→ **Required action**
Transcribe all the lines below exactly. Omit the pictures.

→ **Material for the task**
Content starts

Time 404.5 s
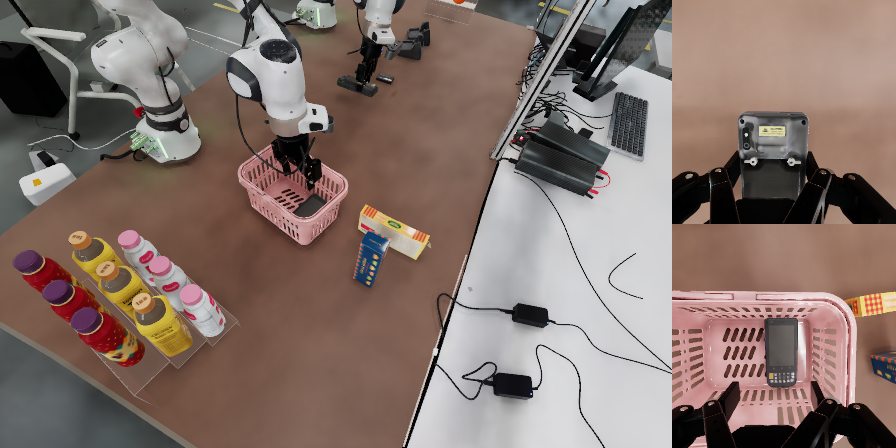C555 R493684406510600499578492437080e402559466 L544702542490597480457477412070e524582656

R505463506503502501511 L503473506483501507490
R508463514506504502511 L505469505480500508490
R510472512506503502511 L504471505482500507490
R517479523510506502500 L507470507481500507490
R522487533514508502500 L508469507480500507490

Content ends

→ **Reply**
Time 404.5 s
C555 R493684406510600499578492437080e402559466 L544702542490597480457477412070e524582656

R505463506503502501511 L503473506483501507490
R508463514506504502511 L505469505480500508490
R510472512506503502511 L504471505482500507490
R517479523510506502500 L507470507481500507490
R522487533514508502500 L508469507480500507490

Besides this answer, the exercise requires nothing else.